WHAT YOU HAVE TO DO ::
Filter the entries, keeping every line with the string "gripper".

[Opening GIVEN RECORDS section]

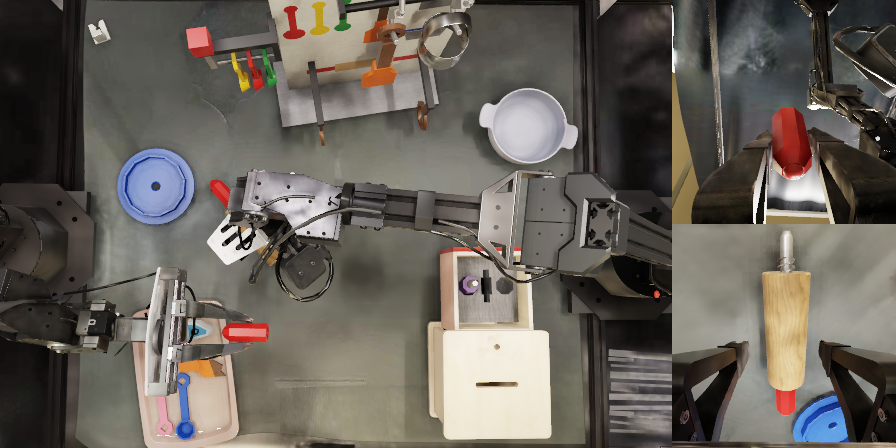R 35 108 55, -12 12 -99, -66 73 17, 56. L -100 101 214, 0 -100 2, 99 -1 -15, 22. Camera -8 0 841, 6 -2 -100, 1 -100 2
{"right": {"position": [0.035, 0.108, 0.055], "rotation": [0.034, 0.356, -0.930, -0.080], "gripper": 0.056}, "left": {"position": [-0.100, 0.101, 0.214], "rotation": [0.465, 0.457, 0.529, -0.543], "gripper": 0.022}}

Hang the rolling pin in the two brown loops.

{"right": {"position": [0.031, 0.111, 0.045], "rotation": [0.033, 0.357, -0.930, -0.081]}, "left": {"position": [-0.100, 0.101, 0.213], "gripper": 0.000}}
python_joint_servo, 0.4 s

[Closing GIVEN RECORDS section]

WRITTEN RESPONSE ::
{"right": {"position": [0.035, 0.108, 0.055], "rotation": [0.034, 0.356, -0.930, -0.080], "gripper": 0.056}, "left": {"position": [-0.100, 0.101, 0.214], "rotation": [0.465, 0.457, 0.529, -0.543], "gripper": 0.022}}
{"right": {"position": [0.031, 0.111, 0.045], "rotation": [0.033, 0.357, -0.930, -0.081]}, "left": {"position": [-0.100, 0.101, 0.213], "gripper": 0.000}}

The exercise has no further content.